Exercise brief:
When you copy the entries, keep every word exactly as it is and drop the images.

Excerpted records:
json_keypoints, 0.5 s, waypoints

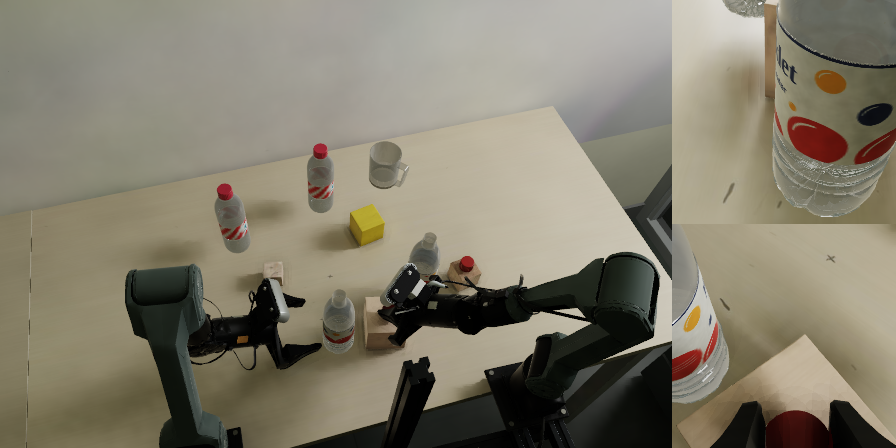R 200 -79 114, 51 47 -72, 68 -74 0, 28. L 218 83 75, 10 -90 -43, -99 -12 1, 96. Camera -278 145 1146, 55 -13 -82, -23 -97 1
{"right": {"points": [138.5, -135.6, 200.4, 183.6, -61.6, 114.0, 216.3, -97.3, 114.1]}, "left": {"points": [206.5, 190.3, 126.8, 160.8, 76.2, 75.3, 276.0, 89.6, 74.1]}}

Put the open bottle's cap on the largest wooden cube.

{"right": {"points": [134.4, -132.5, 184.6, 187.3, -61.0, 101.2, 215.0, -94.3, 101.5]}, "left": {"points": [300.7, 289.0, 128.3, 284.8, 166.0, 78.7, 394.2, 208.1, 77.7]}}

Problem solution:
json_keypoints, 0.5 s, waypoints

R 200 -79 114, 51 47 -72, 68 -74 0, 28. L 218 83 75, 10 -90 -43, -99 -12 1, 96. Camera -278 145 1146, 55 -13 -82, -23 -97 1
{"right": {"points": [138.5, -135.6, 200.4, 183.6, -61.6, 114.0, 216.3, -97.3, 114.1]}, "left": {"points": [206.5, 190.3, 126.8, 160.8, 76.2, 75.3, 276.0, 89.6, 74.1]}}

Put the open bottle's cap on the largest wooden cube.

{"right": {"points": [134.4, -132.5, 184.6, 187.3, -61.0, 101.2, 215.0, -94.3, 101.5]}, "left": {"points": [300.7, 289.0, 128.3, 284.8, 166.0, 78.7, 394.2, 208.1, 77.7]}}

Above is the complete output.